In a report published this past summer, the Enough Project found that armed groups were no longer present at two-thirds of tin, tungsten and coltan mines in three eastern Congo provinces and cited the law as the reason. Nonetheless, some of the most brutal militias are still thriving in those provinces and others.

In some areas outside of Luntukulu and in Shabunda territory, the Raia Mutomboki are the lords.

The militia, whose name means “outraged citizens” in Swahili, sells diggers access to mining pits and takes a percentage of the minerals unearthed, a large portion of which are smuggled out through neighboring countries.

The fighters also exact taxes at checkpoints.

“Almost all our mines are controlled by Raia Mutomboki,” said Mozart Manigua, 42, president of a cooperative that oversees 20 mines in Kimbli, a vast area within Shabunda.

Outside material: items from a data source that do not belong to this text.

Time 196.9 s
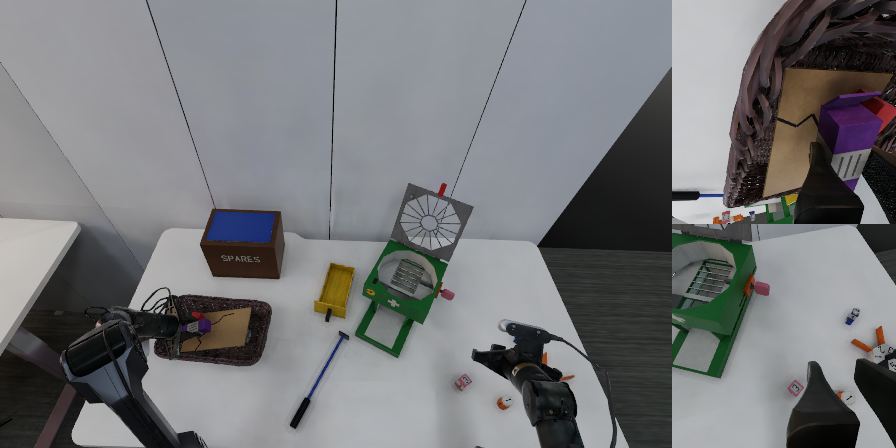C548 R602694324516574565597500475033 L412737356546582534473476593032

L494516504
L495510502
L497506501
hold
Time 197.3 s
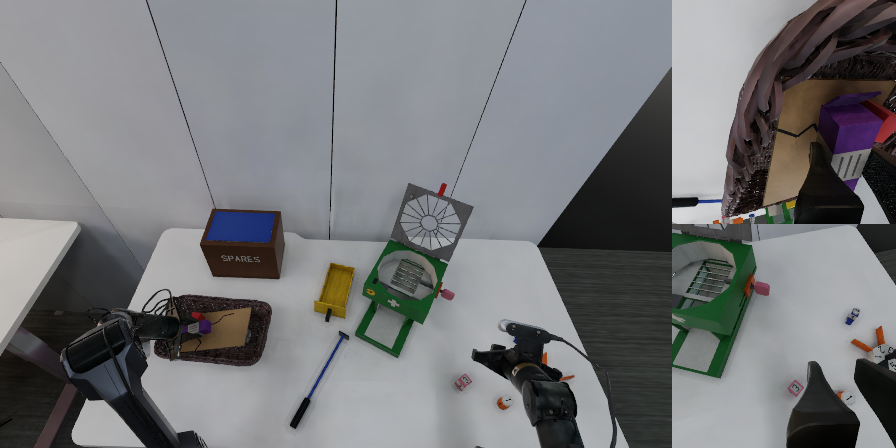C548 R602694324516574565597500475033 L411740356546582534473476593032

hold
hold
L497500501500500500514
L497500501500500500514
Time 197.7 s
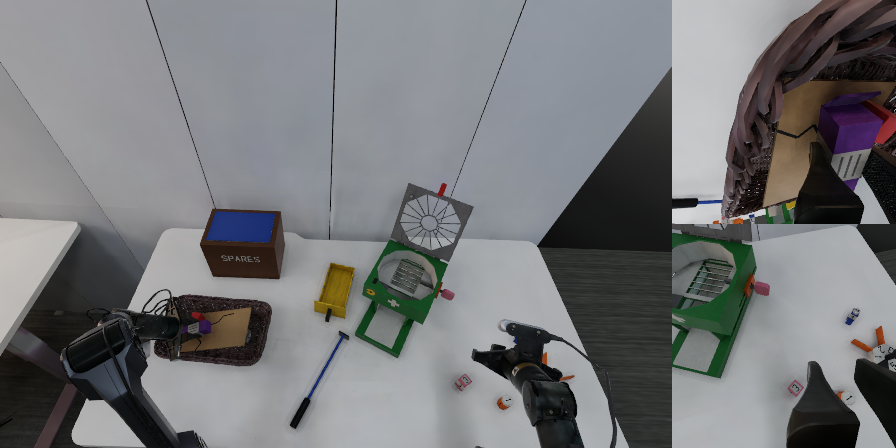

Local people “have no choice but to work for the militia.”

In other areas, militias have switched to selling palm oil, charcoal, marijuana, cattle and soap, said community leaders, activists and U.N. monitors. Their income is hardly as much as they earned from minerals, but it’s enough to continue destabilizing eastern Congo.

Gold, though, remains a lucrative financial pipeline for armed groups, according to U.N. investigators. By some estimates, $400 million in gold from artisanal mines was smuggled out last year, most of it fueling armed actors and tainting the global gold supply.

Increasingly, Congo’s army is becoming a major player in the conflict-minerals trade.

Soldiers help smuggle untagged minerals out through Rwanda, Uganda and Burundi, according to U.N. experts and Congolese government and law enforcement officials.

“It’s some of the big commanders,” said Mubalama, the mining minister.